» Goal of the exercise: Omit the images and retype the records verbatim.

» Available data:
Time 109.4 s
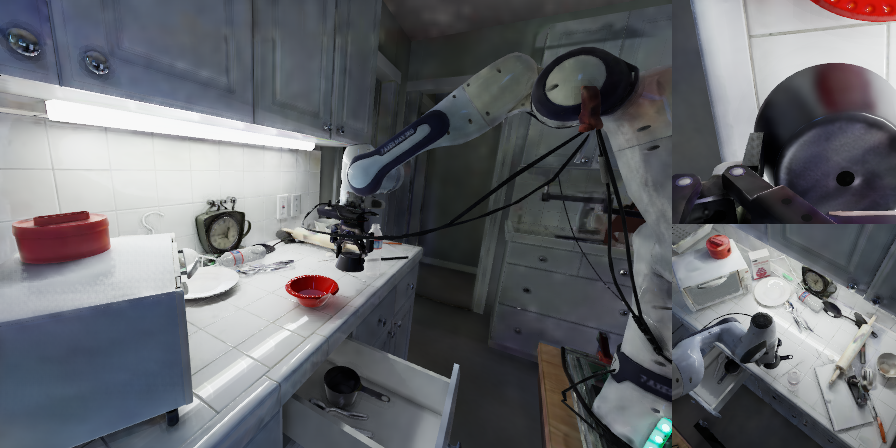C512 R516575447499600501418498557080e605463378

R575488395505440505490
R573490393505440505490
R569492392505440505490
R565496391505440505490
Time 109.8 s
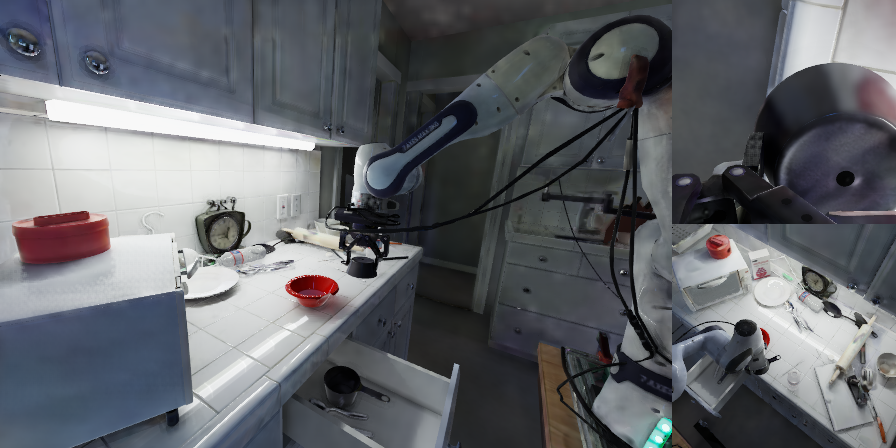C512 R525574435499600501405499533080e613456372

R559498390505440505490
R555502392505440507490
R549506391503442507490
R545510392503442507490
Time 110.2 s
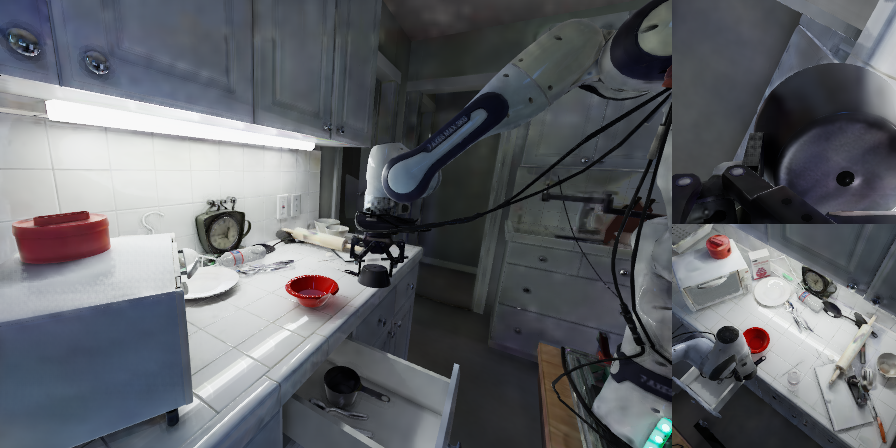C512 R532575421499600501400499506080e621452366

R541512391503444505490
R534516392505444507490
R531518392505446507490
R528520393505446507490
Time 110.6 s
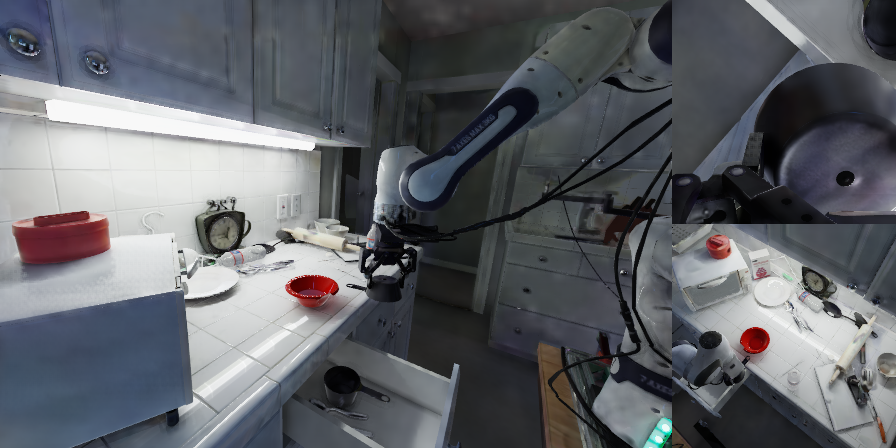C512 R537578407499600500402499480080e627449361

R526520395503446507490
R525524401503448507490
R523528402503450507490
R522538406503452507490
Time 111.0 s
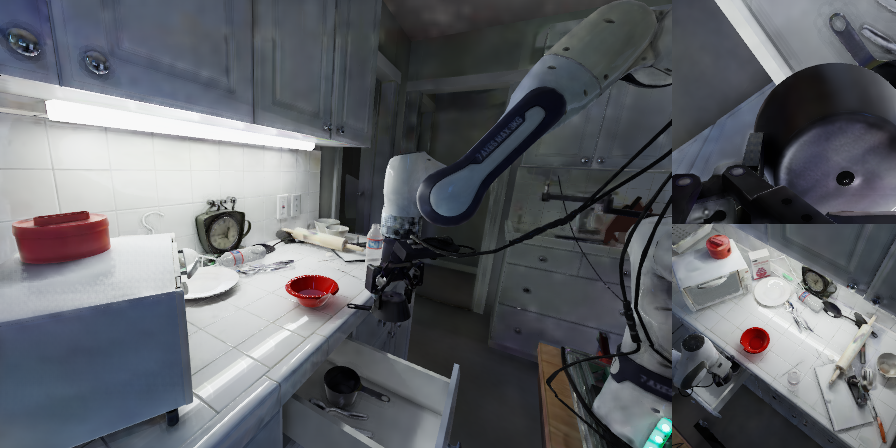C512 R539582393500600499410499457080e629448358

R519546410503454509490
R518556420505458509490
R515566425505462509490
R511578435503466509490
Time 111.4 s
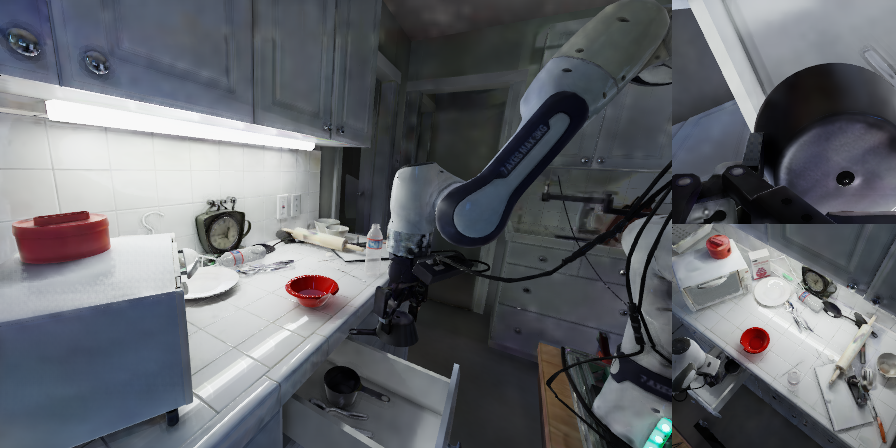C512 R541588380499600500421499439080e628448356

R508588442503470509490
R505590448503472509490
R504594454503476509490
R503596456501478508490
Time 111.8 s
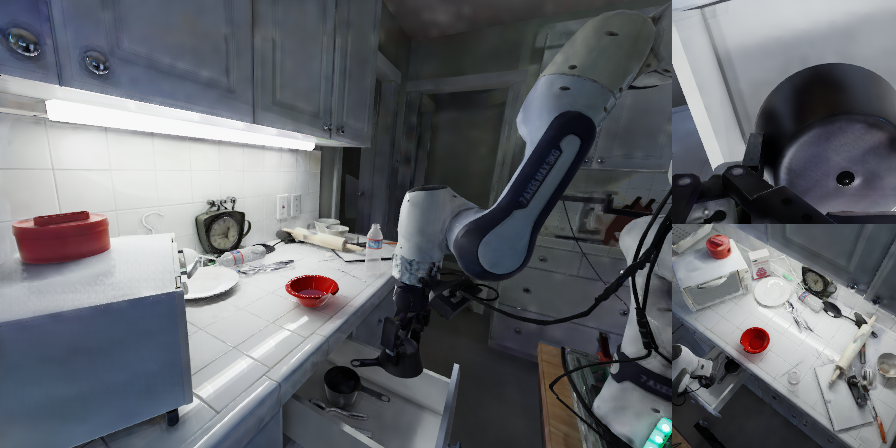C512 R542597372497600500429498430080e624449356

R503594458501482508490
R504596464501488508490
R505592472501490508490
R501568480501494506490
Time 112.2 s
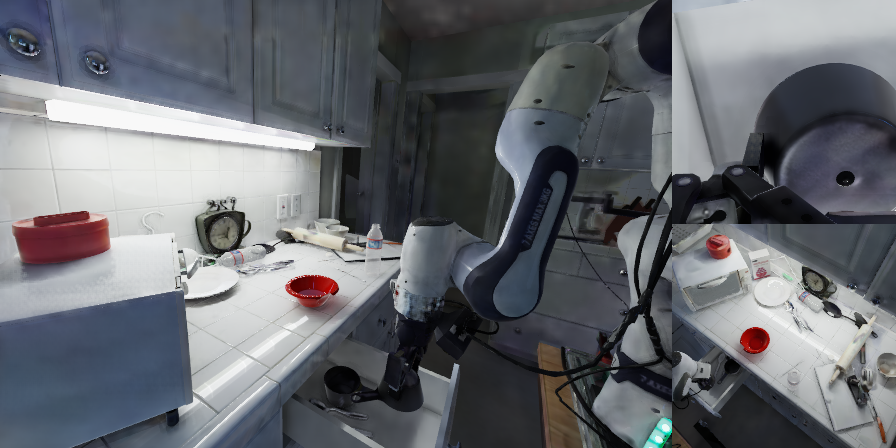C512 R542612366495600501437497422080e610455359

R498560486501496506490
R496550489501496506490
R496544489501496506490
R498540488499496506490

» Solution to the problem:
Time 109.4 s
C512 R516575447499600501418498557080e605463378

R575488395505440505490
R573490393505440505490
R569492392505440505490
R565496391505440505490
Time 109.8 s
C512 R525574435499600501405499533080e613456372

R559498390505440505490
R555502392505440507490
R549506391503442507490
R545510392503442507490
Time 110.2 s
C512 R532575421499600501400499506080e621452366

R541512391503444505490
R534516392505444507490
R531518392505446507490
R528520393505446507490
Time 110.6 s
C512 R537578407499600500402499480080e627449361

R526520395503446507490
R525524401503448507490
R523528402503450507490
R522538406503452507490
Time 111.0 s
C512 R539582393500600499410499457080e629448358

R519546410503454509490
R518556420505458509490
R515566425505462509490
R511578435503466509490
Time 111.4 s
C512 R541588380499600500421499439080e628448356

R508588442503470509490
R505590448503472509490
R504594454503476509490
R503596456501478508490
Time 111.8 s
C512 R542597372497600500429498430080e624449356

R503594458501482508490
R504596464501488508490
R505592472501490508490
R501568480501494506490
Time 112.2 s
C512 R542612366495600501437497422080e610455359

R498560486501496506490
R496550489501496506490
R496544489501496506490
R498540488499496506490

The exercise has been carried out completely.